Why Bruhat decomposition in $GL_n$ case is the Gauss decomposition?

Gauss decomposition of a matrix is also called LU decomposition. Let $A$ be a matrix. Then $A=LU$ for some lower triangular matrix $L$ and upper triangular matrix $U$. This can be obtained using Gauss algorithm.

It is said that Bruhat decomposition in $GL_n$ case is the Gauss decomposition. Why Bruhat decomposition in $GL_n$ case is the Gauss decomposition? Thank you very much.

In the case of $GL_2$. We have Bruhat decomposition $GL_2 = \cup_{w \in W} BwB $, where $W$ is the Weyl group, $B$ is the subgroup of $GL_2$ consisting of all upper triangular matrices.


I will try and write this out in a (little) bit more explicit detail using matrices, as I am sort of studying this too.

Given any matrix $M$, we can apply three possible row operations to its rows: multiplying a row by some scalar, adding one row to another, and reordering rows. Each of these rows corresponds to an elementary matrix, and the last operation in particular corresponds to a permutation matrix $\dot{w}$.

We know from linear algebra that any matrix can always be transformed using these operations into an upper triangular matrix, so the equation $$g = b_1 w b_2$$ essentially boils down to saying "given any invertible matrix $g$, apply $b_1^{-1}$ to it (which should multiply and/or add rows), then apply $w^{-1}$ to the result to reorder rows so that you can get an upper triangular matrix $b_2$".

The row operation of multiplication of row $i$ by $\lambda$ has an elementary matrix given by 1s on the diagonal and the $i$-th diagonal entry $\lambda$. The row operation of adding $\lambda$ multiplied by row $i$ to row $j$ is given by the identity matrix plus a matrix with the $(j,i)$ entry being $\lambda$ (and zero elsewhere). The wikipedia page sums this up much better than I just did.
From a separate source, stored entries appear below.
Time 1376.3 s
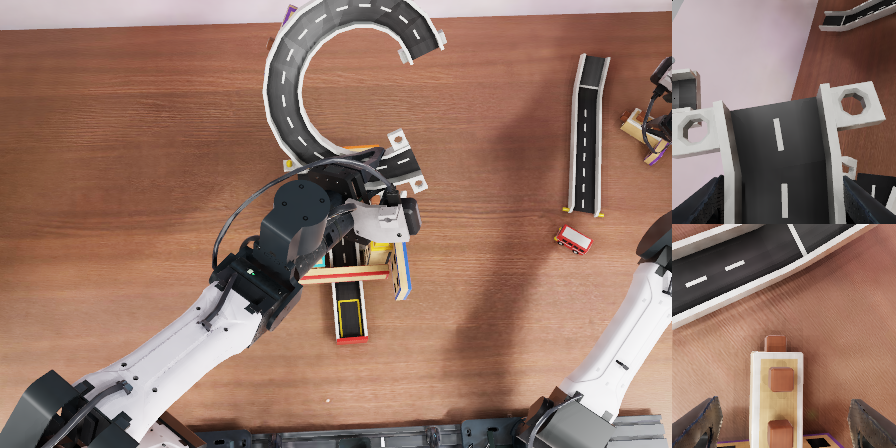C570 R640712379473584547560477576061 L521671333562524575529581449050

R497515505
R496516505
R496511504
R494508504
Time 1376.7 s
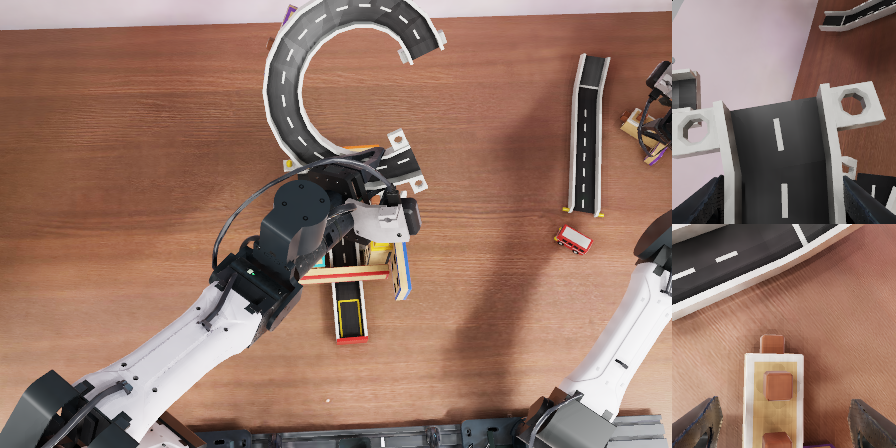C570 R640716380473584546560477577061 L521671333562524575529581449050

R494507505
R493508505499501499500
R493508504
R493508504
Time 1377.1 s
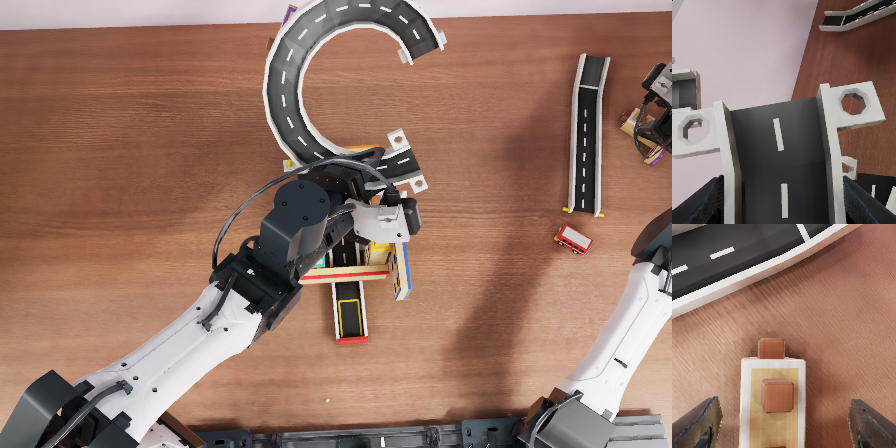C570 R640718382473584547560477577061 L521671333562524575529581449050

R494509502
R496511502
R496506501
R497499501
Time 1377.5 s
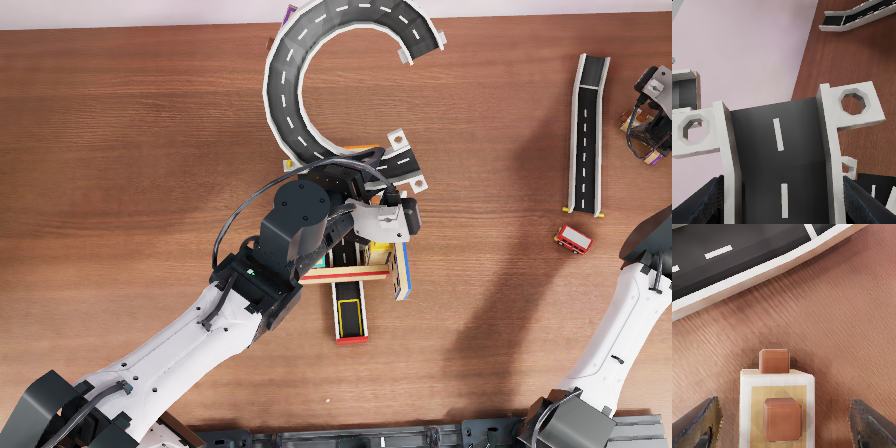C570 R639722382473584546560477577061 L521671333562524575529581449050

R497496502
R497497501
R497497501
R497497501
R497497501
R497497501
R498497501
If in particular we restrict to only adding 'lower' rows of the matrix to 'higher' rows (that is, we add row $i$ to row $j$ when $i > j$), then the corresponding elementary matrix is an upper triangular matrix.

So, given an invertible matrix $g$, we only add lower rows to higher rows, and scale rows, to give a sequence of elementary matrices $E_1 E_2 \dots E_r$ (in fact, there are a finite number of the elementary matrices by the invertible matrix theorem). These are all upper triangular, so their product is the required $b_1^{-1}$ from before. It's also fine to restrict the row addition operation to only adding lower to higher, since reordering will take care of the rest.

This gives the desired correspondence between Gaussian elimination and the Bruhat decomposition for $GL_n$. Since the given echelon form $b_2$ is can be reached through an essentially unique order of applying the elementary matrices, this decomposition is also bijective.

As far as I can tell, the actual proof requires an inductive argument (I looked at this SE question and the comments of this MO discussion), but I don't think that's entirely necessary to get the general gist of the Bruhat decomposition for type A. Feedback on my answer is welcome, but I'm pretty sure I've covered the main idea behind this bijection.